New AI model can evaluate invasive breast cancer outcomes
Combining cancerous and non-cancerous cell patterns, the AI model evaluates breast cancer outcomes better than expert pathologists.
Researchers from Northwestern Medicine have developed a new Artificial intelligence (AI) tool to spare breast cancer patients’ unnecessary chemotherapy treatments by using a more accurate method of predicting their outcomes, which was better than evaluations made by expert pathologists. This is the first study to use AI for comprehensive evaluation of both the cancerous and non-cancerous elements of invasive breast cancer.
The AI tool was able to identify breast cancer patients who are currently classified as high or intermediate risk but who become long-term survivors.
About one in eight US women will receive a breast cancer diagnosis in their lifetime. During diagnosis, a pathologist studies the cancerous tissue to establish how abnormal the tissue appears. This process, called grading, concentrates on cancer cells’ appearance, and has stayed mostly unchanged for decades. The grade is used to determine what treatment the patient will receive.
Many studies of breast cancer biology have demonstrated that the non-cancerous cells, including cells from the immune system and cells that provide form and structure for the tissue, are significant for sustaining or inhibiting cancer growth.
“Our study demonstrates the importance of non-cancer components in determining a patient’s outcome”
Corresponding author Dr Lee Cooper, Associate Professor of Pathology at Northwestern University Feinberg School of Medicine, said: “Our study demonstrates the importance of non-cancer components in determining a patient’s outcome… The importance of these elements was known from biological studies, but this knowledge has not been effectively translated to clinical use.”
The AI model evaluates breast cancer tissue from digital images that measures the appearance of cancerous cells, non-cancerous cells, and interactions between them.

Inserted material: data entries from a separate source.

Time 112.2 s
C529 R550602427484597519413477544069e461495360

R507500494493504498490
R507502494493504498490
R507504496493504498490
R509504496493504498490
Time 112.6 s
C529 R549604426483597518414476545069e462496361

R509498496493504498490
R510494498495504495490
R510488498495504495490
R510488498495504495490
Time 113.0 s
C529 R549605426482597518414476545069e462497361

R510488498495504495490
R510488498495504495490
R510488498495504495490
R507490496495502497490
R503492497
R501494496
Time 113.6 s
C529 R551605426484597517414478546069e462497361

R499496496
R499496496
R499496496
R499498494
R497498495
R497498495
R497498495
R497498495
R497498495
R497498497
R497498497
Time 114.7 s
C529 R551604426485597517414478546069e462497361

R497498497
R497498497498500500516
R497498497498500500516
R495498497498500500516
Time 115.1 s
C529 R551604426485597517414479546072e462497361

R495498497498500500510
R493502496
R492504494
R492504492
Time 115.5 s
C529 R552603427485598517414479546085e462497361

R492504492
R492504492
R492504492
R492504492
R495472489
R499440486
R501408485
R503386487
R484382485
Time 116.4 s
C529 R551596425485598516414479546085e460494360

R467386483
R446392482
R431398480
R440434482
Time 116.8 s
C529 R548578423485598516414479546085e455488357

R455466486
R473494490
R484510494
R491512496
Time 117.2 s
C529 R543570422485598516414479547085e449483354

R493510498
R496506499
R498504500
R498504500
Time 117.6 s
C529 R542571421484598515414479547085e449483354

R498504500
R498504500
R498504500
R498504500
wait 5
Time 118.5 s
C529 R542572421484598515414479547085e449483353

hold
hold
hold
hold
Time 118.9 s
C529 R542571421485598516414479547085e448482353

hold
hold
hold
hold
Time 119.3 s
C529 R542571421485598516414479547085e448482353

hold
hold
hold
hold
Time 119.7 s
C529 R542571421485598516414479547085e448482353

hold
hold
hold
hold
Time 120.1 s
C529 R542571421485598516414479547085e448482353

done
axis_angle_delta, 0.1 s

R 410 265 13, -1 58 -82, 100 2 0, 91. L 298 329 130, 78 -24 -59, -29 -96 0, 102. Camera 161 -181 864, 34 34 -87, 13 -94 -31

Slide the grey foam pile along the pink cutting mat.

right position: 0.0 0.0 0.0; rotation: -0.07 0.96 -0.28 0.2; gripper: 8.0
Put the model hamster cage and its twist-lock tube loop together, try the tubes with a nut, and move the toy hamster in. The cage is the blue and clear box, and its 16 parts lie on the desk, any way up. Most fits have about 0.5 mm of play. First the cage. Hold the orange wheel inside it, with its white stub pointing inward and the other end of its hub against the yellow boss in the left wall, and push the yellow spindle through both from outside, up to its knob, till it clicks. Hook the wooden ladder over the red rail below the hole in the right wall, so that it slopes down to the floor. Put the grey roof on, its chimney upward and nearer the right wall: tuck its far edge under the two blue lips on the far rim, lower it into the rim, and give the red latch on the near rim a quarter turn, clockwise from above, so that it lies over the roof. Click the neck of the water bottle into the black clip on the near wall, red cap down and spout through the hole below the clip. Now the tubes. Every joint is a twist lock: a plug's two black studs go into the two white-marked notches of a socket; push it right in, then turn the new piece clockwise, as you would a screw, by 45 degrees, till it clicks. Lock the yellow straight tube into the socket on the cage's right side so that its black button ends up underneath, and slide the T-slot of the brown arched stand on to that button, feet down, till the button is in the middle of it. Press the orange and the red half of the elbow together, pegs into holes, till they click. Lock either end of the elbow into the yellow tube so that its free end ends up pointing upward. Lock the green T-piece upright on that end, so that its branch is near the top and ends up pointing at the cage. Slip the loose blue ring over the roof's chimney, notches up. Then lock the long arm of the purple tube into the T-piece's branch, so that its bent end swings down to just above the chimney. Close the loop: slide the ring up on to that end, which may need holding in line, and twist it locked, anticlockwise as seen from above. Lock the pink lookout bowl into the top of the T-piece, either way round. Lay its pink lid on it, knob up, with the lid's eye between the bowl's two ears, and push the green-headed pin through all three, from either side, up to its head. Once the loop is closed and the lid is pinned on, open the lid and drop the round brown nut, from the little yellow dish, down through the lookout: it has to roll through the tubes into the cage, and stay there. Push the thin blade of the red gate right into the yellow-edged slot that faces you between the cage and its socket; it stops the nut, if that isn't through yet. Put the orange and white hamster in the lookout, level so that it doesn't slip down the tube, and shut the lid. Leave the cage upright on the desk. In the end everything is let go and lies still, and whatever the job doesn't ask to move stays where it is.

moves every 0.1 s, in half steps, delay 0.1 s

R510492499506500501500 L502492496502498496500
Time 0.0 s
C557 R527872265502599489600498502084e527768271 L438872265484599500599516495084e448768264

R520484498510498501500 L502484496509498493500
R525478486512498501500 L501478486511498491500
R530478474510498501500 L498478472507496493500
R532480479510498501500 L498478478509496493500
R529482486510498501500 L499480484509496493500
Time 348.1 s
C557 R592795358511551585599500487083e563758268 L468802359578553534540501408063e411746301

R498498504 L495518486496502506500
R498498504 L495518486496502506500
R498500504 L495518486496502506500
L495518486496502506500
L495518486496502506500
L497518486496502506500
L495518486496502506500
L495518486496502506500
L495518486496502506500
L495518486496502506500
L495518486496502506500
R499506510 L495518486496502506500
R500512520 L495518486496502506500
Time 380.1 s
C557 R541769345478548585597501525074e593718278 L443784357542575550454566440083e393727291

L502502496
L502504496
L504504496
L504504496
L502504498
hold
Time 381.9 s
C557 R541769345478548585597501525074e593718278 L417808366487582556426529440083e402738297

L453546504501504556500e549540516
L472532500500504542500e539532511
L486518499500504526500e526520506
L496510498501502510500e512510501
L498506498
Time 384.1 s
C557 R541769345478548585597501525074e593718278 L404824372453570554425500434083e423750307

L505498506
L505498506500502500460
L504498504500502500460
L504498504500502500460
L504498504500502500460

“These patterns are challenging for a pathologist to evaluate as they can be difficult for the human eye to categorise reliably,” said Cooper, also a member of the Robert H. Lurie Comprehensive Cancer Center of Northwestern University. “The AI model measures these patterns and presents information to the pathologist in a way that makes the AI decision-making process clear to the pathologist.”
The AI model analyses 26 different properties of a patient’s breast tissue to create an overall prognostic score, and generates individual scores for the cancer, immune and stromal cells to explain the overall score to the pathologist. A good prognosis score could be because of properties of the patients’ immune cells, but for others it may be due to properties of their cancer cells. Individualised treatment plans could be formed using this information.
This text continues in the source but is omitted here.